Create `src/main/resources/schema.sql`:
```sql
create table products (
id int NOT NULL AUTO_INCREMENT,
code varchar(255) not null,
name varchar(255) not null,
price numeric(5,2) not null,
PRIMARY KEY (id),
UNIQUE (code)
);
```
Enable schema initialization in `src/main/resources/application.properties`:
```properties
spring.sql.init.mode=always
```
## Create the event payload
Create a record named `ProductPriceChangedEvent` that represents the structure
of the event payload received from the Kafka topic:
```java
package com.testcontainers.demo;
import java.math.BigDecimal;
record ProductPriceChangedEvent(String productCode, BigDecimal price) {}
```
The sender and receiver agree on the following JSON format:
```json
{
"productCode": "P100",
"price": 25.0
}
```
## Implement the Kafka listener
Create `ProductPriceChangedEventHandler.java`, which handles messages from the
`product-price-changes` topic and updates the product price in the database:
```java
package com.testcontainers.demo;
import org.slf4j.Logger;
import org.slf4j.LoggerFactory;
import org.springframework.kafka.annotation.KafkaListener;
import org.springframework.stereotype.Component;
import org.springframework.transaction.annotation.Transactional;
@Component
@Transactional
class ProductPriceChangedEventHandler {
private static final Logger log = LoggerFactory.getLogger(
ProductPriceChangedEventHandler.class
);
private final ProductRepository productRepository;
ProductPriceChangedEventHandler(ProductRepository productRepository) {
this.productRepository = productRepository;
}
@KafkaListener(topics = "product-price-changes", groupId = "demo")
public void handle(ProductPriceChangedEvent event) {
log.info(
"Received a ProductPriceChangedEvent with productCode:{}: ",
event.productCode()
);
productRepository.updateProductPrice(event.productCode(), event.price());
}
}
```
The `@KafkaListener` annotation specifies the topic name to listen to.
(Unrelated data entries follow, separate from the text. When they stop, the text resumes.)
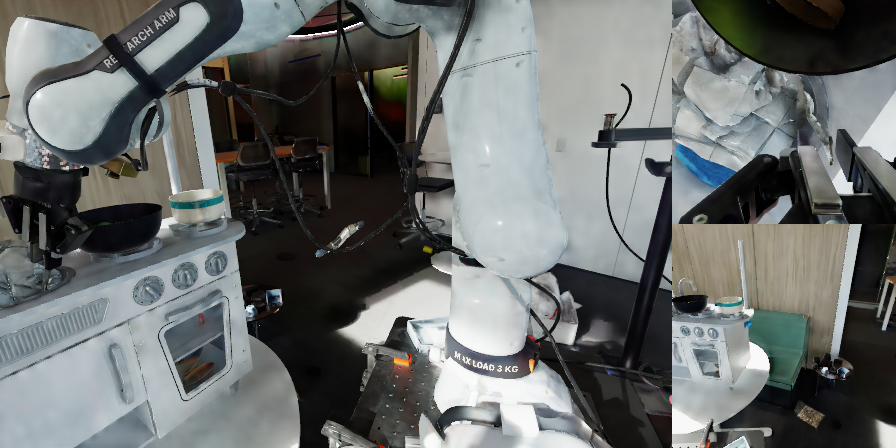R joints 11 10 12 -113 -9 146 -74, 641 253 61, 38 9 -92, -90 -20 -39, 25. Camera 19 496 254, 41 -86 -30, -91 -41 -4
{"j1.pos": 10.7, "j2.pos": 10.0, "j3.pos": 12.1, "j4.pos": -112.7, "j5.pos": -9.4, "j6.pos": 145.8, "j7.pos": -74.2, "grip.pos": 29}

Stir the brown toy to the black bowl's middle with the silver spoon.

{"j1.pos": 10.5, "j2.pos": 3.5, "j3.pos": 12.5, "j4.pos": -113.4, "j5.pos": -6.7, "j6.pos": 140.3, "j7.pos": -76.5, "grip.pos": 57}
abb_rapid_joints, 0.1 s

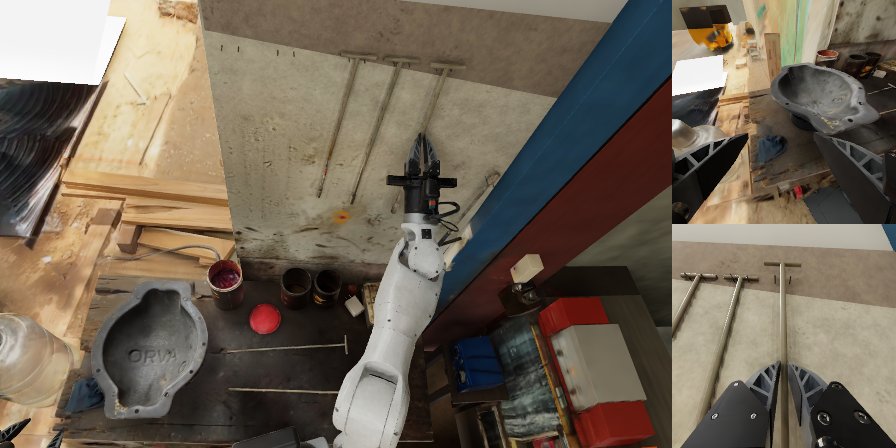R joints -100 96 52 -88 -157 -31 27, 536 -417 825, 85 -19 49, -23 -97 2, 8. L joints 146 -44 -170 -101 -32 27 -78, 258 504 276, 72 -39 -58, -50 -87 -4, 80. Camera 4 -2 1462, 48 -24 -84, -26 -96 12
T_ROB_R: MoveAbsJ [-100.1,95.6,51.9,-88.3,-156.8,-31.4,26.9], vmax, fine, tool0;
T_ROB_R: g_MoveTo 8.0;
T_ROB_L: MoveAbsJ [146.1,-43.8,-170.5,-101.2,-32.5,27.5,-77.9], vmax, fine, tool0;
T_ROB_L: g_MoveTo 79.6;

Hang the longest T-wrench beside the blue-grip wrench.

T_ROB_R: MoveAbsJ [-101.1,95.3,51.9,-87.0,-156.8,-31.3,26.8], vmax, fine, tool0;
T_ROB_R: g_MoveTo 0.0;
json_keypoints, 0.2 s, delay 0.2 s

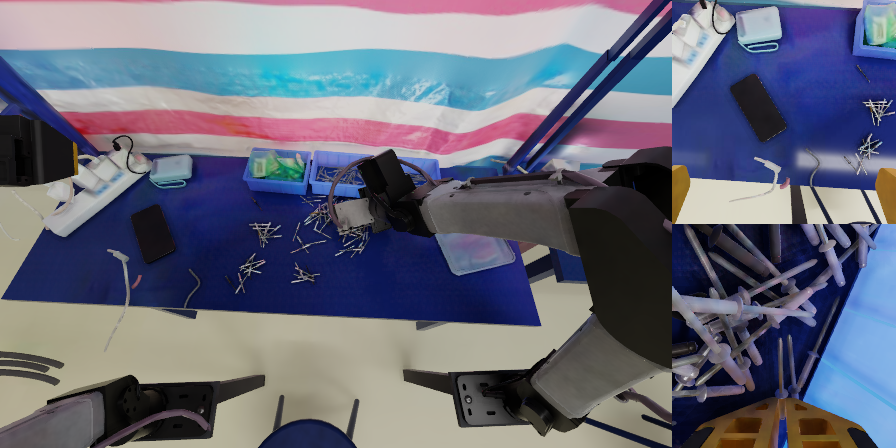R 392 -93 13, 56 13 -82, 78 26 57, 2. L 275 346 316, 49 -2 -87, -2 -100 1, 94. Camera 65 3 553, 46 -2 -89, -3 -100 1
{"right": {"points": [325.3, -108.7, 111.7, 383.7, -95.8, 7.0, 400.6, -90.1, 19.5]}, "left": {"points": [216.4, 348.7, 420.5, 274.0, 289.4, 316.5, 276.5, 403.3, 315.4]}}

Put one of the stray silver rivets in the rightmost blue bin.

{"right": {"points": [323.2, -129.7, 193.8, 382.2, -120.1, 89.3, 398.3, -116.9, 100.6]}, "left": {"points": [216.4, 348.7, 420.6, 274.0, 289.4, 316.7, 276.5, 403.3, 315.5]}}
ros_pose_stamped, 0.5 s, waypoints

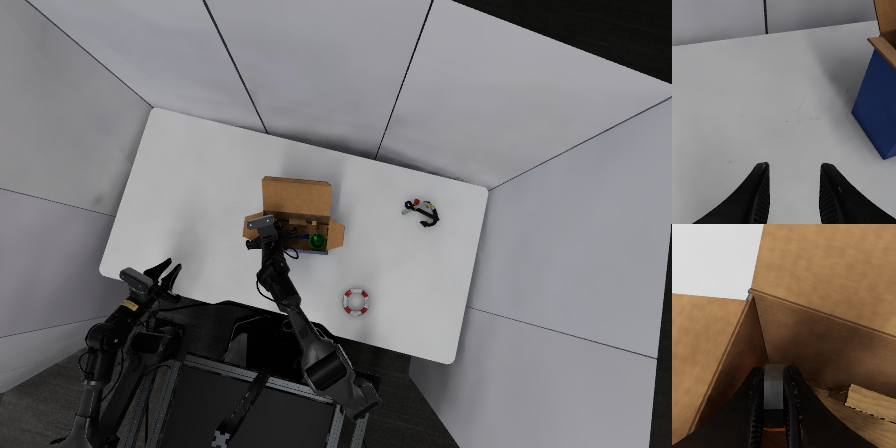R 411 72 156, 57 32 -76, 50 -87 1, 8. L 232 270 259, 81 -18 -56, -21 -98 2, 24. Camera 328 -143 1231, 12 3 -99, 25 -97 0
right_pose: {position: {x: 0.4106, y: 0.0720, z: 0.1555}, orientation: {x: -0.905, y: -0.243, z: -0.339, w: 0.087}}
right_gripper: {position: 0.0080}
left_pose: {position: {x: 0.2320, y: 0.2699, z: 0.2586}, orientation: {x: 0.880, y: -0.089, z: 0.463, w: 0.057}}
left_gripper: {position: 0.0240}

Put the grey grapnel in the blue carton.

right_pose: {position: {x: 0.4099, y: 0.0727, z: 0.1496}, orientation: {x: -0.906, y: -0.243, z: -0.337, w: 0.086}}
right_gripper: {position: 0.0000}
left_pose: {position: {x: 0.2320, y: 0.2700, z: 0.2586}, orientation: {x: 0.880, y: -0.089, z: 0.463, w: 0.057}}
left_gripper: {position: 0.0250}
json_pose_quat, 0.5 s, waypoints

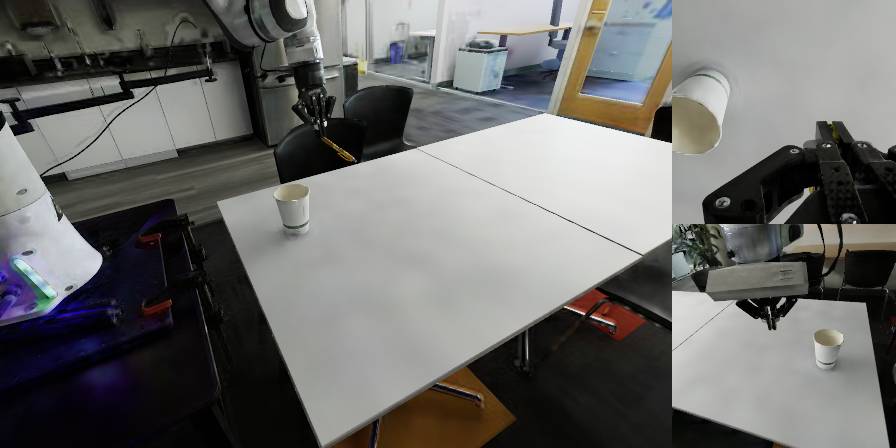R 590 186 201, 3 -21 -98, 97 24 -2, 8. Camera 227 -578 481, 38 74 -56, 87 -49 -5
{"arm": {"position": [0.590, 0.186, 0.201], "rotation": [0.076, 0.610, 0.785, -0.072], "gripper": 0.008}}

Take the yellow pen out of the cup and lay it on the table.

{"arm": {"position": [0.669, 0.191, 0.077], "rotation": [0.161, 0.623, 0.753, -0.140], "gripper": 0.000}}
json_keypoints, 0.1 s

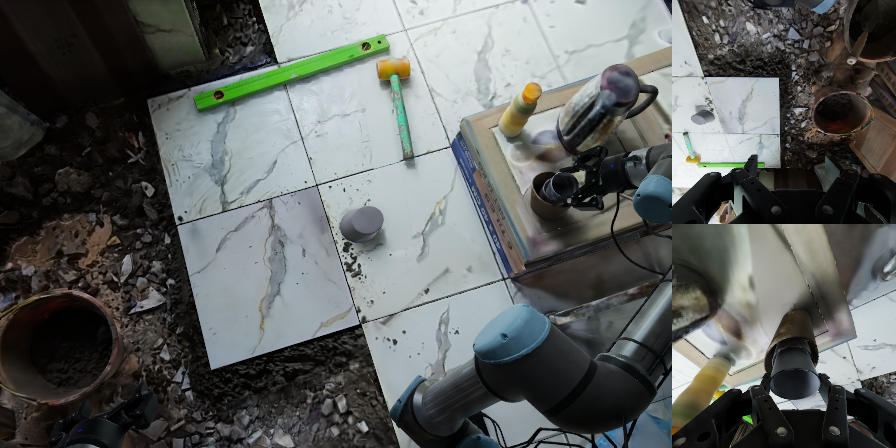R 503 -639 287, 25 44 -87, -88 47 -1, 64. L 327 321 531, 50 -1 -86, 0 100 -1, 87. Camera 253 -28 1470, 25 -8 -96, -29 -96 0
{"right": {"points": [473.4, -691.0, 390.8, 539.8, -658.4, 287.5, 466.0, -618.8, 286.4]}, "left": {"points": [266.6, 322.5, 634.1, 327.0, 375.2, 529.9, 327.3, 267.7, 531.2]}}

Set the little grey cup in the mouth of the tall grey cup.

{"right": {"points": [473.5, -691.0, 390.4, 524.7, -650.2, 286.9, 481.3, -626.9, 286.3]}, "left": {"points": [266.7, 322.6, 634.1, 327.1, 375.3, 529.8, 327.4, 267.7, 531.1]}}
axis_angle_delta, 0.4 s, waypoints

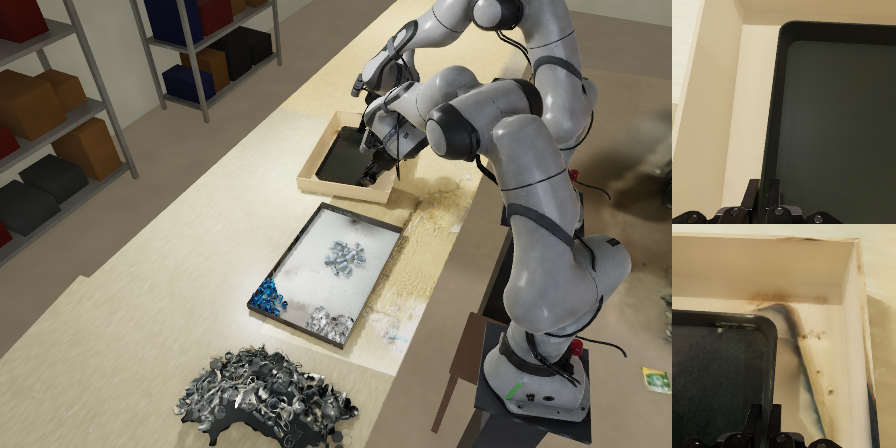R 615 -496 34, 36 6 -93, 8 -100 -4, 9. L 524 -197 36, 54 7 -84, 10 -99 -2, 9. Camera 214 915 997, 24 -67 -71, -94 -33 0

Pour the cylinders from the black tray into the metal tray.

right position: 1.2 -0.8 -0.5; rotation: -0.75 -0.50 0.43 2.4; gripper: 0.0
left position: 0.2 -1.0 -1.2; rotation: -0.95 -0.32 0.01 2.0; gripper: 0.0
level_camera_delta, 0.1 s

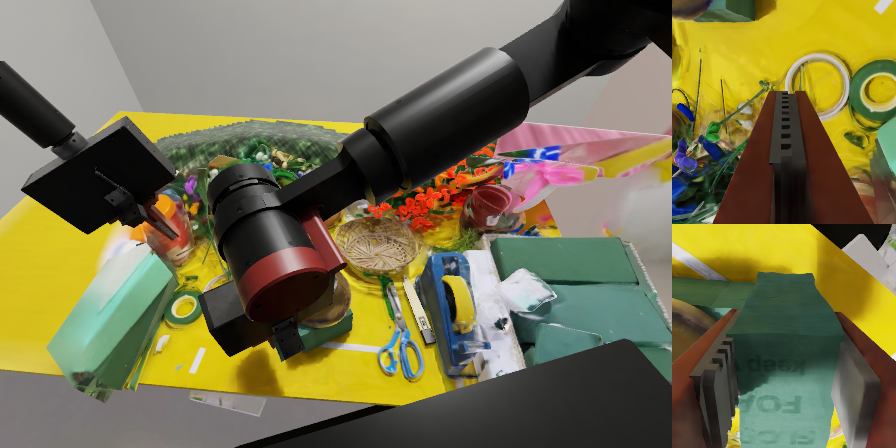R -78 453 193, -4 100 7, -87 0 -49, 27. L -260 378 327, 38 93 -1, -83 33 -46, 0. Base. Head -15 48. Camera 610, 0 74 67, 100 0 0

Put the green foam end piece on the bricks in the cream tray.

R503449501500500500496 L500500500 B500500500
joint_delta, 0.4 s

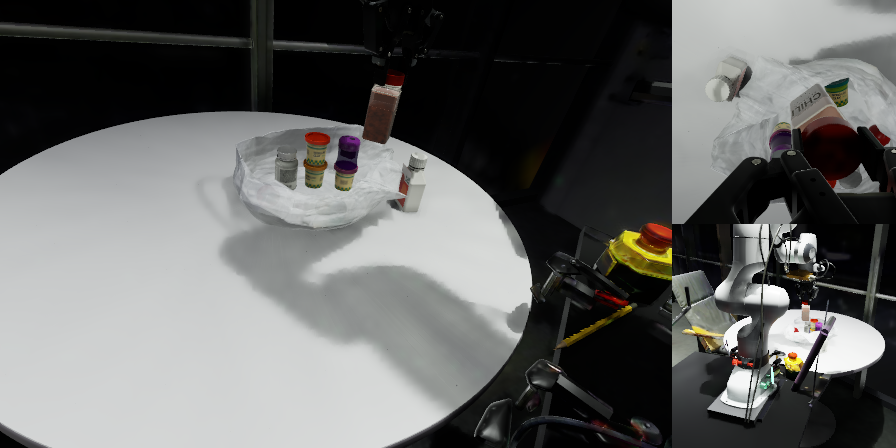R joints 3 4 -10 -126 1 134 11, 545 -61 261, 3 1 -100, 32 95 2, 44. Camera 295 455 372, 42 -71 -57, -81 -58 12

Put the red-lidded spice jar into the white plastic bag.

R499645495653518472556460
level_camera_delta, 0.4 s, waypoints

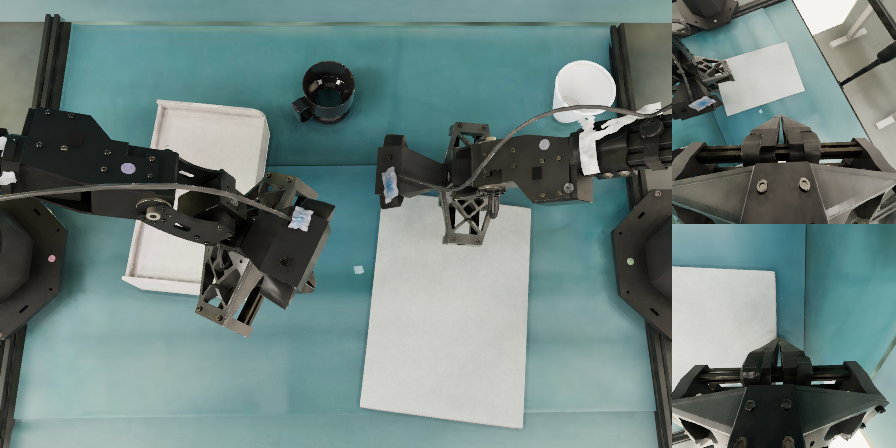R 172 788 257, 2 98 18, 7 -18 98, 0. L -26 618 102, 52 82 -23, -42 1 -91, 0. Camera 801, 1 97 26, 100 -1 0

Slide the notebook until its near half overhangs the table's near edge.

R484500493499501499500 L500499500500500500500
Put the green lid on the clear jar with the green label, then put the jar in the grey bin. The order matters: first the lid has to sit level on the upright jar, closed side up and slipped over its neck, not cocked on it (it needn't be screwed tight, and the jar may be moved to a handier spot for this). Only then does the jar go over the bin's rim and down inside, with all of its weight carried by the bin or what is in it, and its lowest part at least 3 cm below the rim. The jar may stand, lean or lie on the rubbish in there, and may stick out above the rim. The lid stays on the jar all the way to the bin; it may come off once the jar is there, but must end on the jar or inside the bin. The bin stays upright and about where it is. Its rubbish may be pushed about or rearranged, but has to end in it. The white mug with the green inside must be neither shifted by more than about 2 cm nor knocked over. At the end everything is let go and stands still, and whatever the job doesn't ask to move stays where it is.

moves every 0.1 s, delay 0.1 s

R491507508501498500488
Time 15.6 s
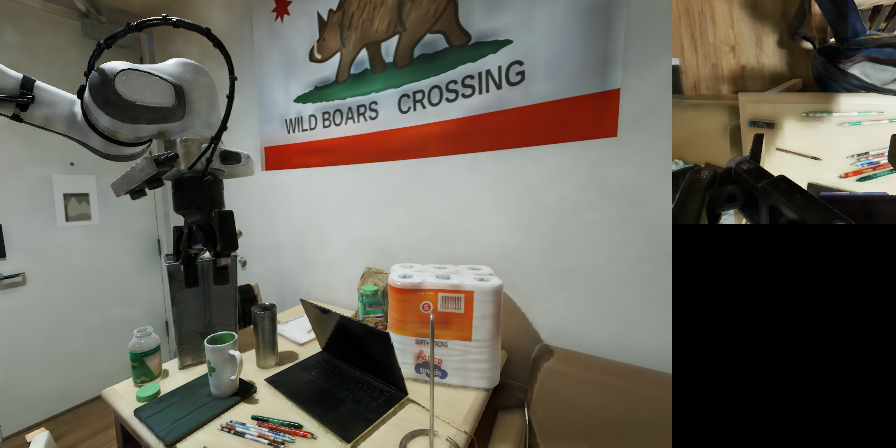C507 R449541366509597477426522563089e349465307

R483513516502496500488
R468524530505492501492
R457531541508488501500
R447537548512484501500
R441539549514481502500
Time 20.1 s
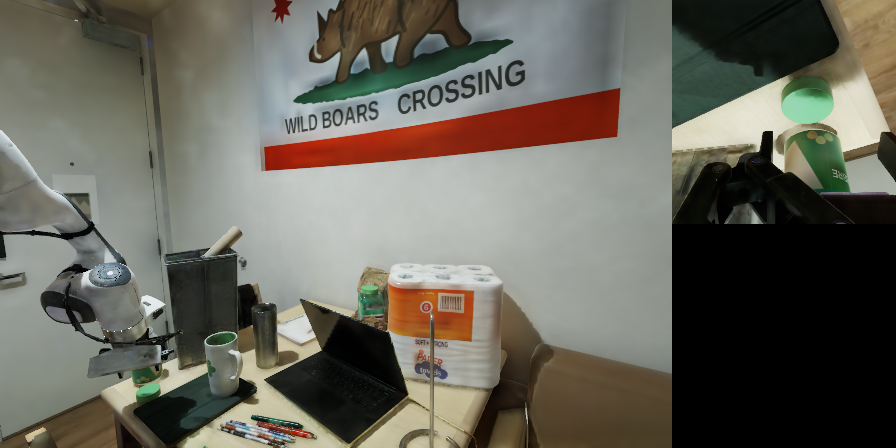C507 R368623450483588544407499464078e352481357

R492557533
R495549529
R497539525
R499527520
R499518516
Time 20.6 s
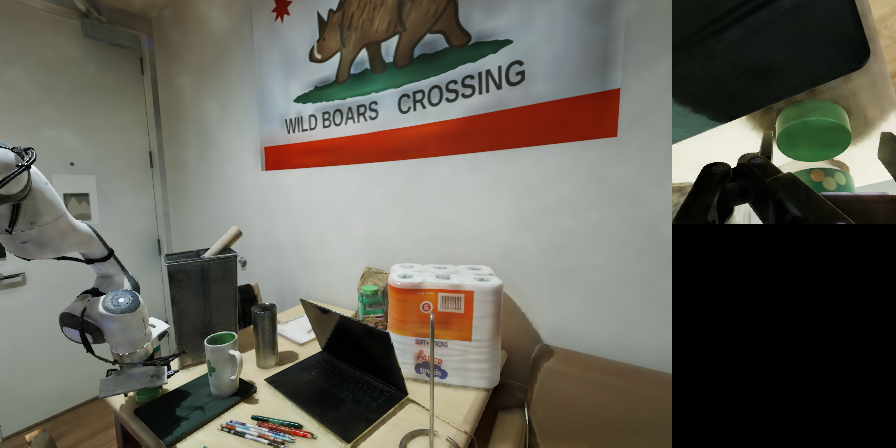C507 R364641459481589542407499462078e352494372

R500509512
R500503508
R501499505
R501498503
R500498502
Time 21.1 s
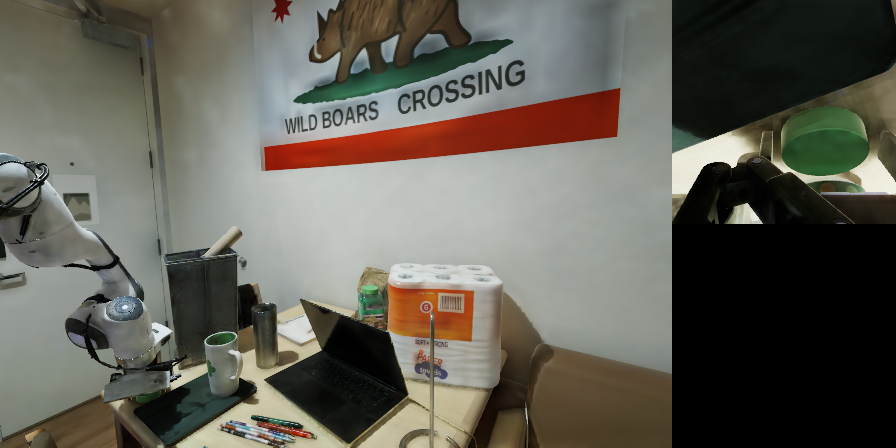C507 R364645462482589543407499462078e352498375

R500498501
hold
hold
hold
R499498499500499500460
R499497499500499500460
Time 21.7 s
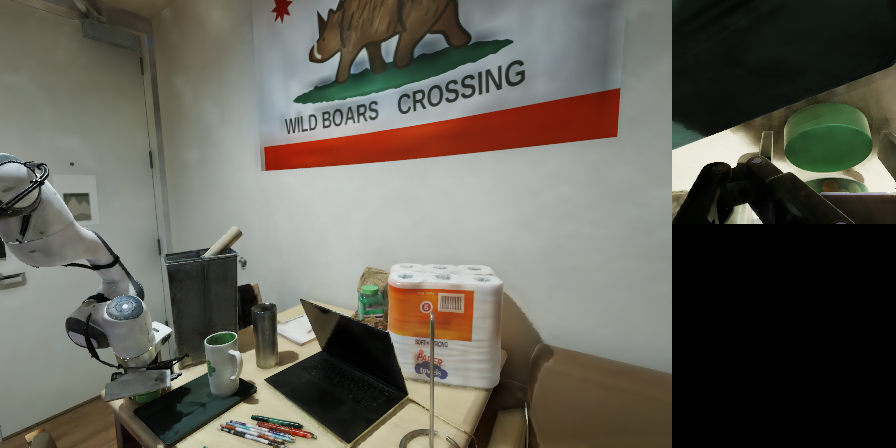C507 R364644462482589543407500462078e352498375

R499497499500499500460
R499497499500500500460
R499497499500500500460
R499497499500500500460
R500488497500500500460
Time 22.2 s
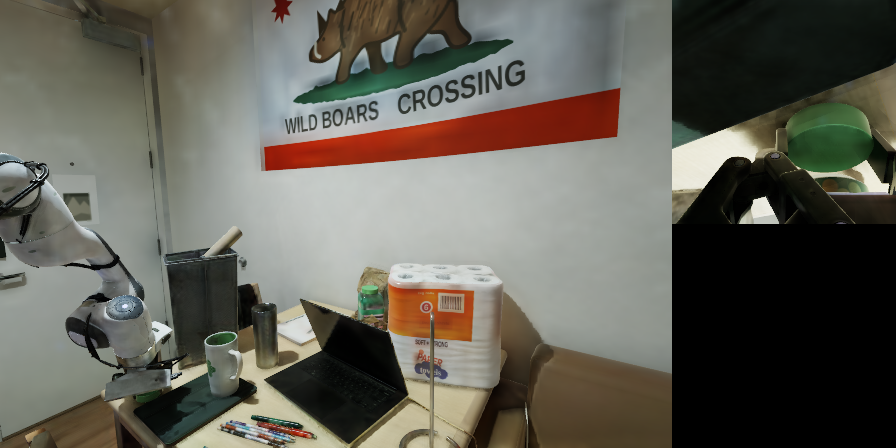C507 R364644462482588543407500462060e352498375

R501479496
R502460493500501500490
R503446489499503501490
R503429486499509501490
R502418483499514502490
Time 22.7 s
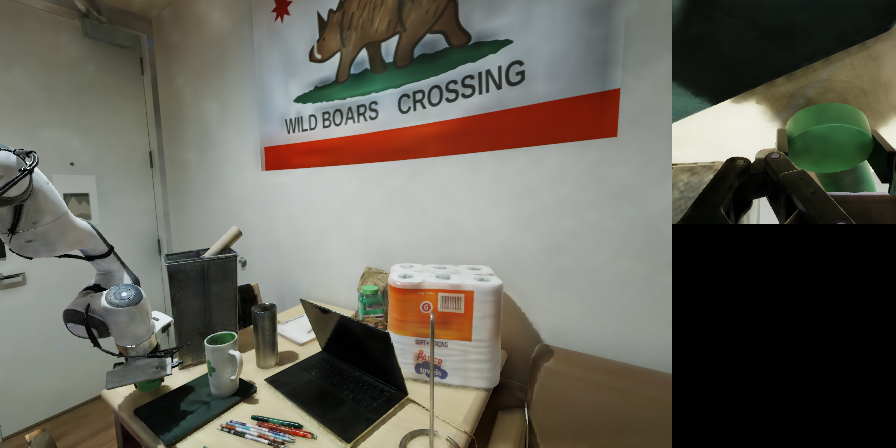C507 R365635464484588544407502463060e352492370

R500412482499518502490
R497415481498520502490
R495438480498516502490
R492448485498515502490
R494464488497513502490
Spring
Kafka handles serialization and deserialization based on the properties
configured in `application.properties`.
## Configure Kafka serialization
Add the following Kafka properties to
`src/main/resources/application.properties`:
```properties
######## Kafka Configuration #########
spring.kafka.bootstrap-servers=localhost:9092
spring.kafka.producer.key-serializer=org.apache.kafka.common.serialization.StringSerializer
spring.kafka.producer.value-serializer=org.springframework.kafka.support.serializer.JsonSerializer
spring.kafka.consumer.group-id=demo
spring.kafka.consumer.auto-offset-reset=latest
spring.kafka.consumer.key-deserializer=org.apache.kafka.common.serialization.StringDeserializer
spring.kafka.consumer.value-deserializer=org.springframework.kafka.support.serializer.JsonDeserializer
spring.kafka.consumer.properties.spring.json.trusted.packages=com.testcontainers.demo
```
The `productCode` key is (de)serialized using `StringSerializer`/`StringDeserializer`,
and the `ProductPriceChangedEvent` value is (de)serialized using
`JsonSerializer`/`JsonDeserializer`.